Tucker walked up behind a girl named Kellie and tapped her on her shoulder. "Excuse me." He said.

Kellie turned around. She had just been ranting to her friends about how Neji calls Hinata 'Lady Hinata,' and how much that pisses her off. Oh, great. Just what I need. I'm already having enough of a bad day since my mom is making me eat all those carrots. ((A/n Don't ask.)) And now this loser is gonna say some cheesy line to ask me out. "What?" She hissed, trying to scare him off.

It didn't work.

"Hi, I'm Tucker Foley." Kellie started growling. He didn't notice. "Did it hurt when you fell from heaven?"

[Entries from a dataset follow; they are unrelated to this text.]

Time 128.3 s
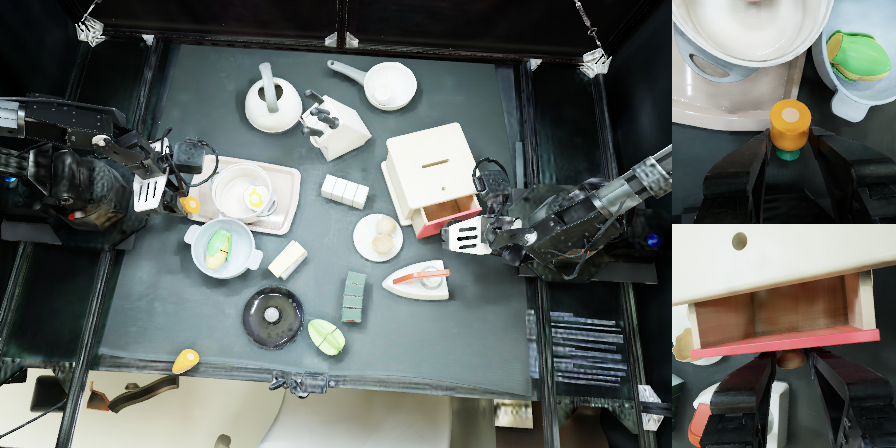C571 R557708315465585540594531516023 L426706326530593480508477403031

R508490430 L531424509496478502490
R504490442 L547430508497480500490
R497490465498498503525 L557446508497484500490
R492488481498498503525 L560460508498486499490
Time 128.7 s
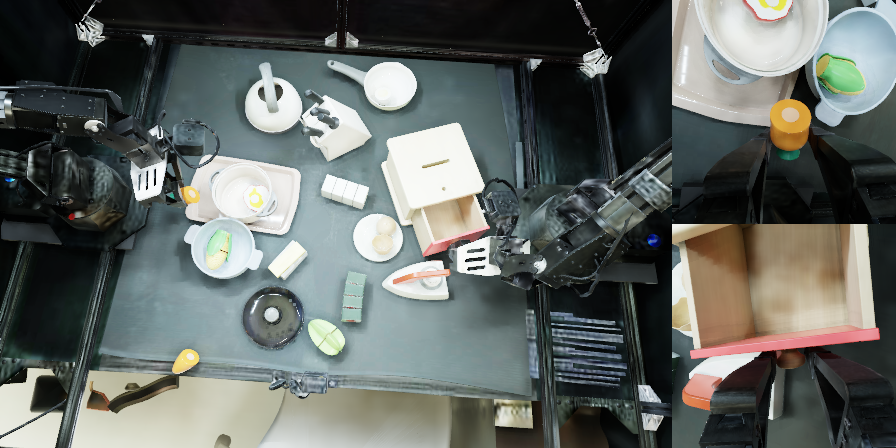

"Leave me alone." Kellie snarled.

Of course he was oblivious. "Would you like to go out sometime?"

Damn this guy's an idiot.

Kellie walked behind him, grabbed the back of his shirt, and dragged him to the nearest garbage can. Opening the lid, she saw there were a few two week old nasty burgers, a piece of moldy cheese, and piles of paper. She smirked. It'll do. She tossed him into it head first. "JUST WHO DO YOU THINK I AM!" Kellie screeched. "GO FIND SOME DAMNED WHORE TO FLIRT WITH! IN FACT," Kellie grabbed Paulina and put her next to the garbage can. "HERE'S ONE! TRY YOUR LUCK ON HER!" Kellie then flipped him off and stomped away.

-- END FLASHBACK --

"Besides, Tuck: We get to skip one of Lancer's tests for this." Danny encouraged. The three were riding in a limo to pick up Kagome. It was 9 am. The plane would land at ten.

"We'll just have to take it anyway…" He whined.

"Yeah," Sam said, "But you have more time to study."

Tucker sighed and stared out the window of the limo.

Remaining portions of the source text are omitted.